Shares of the Miami company at last check were down 1.4% to $21.98.
Analyst James Ainley said in a research note that while he still believed in a recovery for the cruise industry, his comparative analysis of the pricing environment, ship pipeline, earnings quality, returns and valuation suggested that rival Norwegian Cruise Line (NCLH) - Get Free Report will deliver more attractive returns to shareholders relative to Carnival.
Carnival has delivered slower revenue and earnings growth over the past 10 years and its decision to exit older, less efficient vessels and smaller pipeline will limit its revenue recovery compared with Norwegian, the analyst said, according to the Fly.
Norwegian shares were up 0.3% to $25.56. The company said earlier this month it would be ready to launch its full fleet by April, the first time it's been at full operation since the pandemic started.
On Thursday Berenberg analyst Stuart Gordon upgraded Carnival to hold from sell with a $22.50 price target.

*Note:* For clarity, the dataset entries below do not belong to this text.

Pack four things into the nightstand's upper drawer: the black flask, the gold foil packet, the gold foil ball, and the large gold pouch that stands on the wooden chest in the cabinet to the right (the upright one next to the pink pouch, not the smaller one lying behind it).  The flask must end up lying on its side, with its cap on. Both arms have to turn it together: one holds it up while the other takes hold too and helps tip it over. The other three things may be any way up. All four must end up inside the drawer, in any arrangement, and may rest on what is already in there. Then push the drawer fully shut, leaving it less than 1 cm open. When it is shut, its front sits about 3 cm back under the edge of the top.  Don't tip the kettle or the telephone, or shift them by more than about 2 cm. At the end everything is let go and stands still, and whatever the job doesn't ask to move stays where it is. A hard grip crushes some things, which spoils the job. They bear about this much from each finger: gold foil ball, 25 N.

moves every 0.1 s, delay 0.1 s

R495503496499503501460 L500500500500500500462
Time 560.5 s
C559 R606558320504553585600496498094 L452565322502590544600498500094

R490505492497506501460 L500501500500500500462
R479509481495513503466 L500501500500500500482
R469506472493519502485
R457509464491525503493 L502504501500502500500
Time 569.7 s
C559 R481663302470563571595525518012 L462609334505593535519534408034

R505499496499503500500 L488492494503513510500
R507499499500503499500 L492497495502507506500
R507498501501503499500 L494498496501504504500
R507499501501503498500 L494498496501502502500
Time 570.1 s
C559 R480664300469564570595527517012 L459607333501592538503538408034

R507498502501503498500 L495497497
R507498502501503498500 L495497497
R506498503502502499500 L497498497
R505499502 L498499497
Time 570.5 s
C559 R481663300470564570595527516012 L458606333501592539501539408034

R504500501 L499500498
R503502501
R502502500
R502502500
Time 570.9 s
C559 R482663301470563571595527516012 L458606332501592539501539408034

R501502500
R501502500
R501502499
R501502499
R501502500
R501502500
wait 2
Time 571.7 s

The cruise ship industry was battered by Covid-19, with several outbreaks spreading rapidly aboard numerous vessels.
Last month, Carnival said its voyages for the third quarter were cash flow positive and that it expects the trend will continue. Occupancy was still just 54% overall in the quarter but rose from 39% in June to 59% in August.
The company reported a monthly average cash burn rate of $510 million, which was better than previous guidance and in line with its $500 million monthly average cash burn rate for the first half of the year.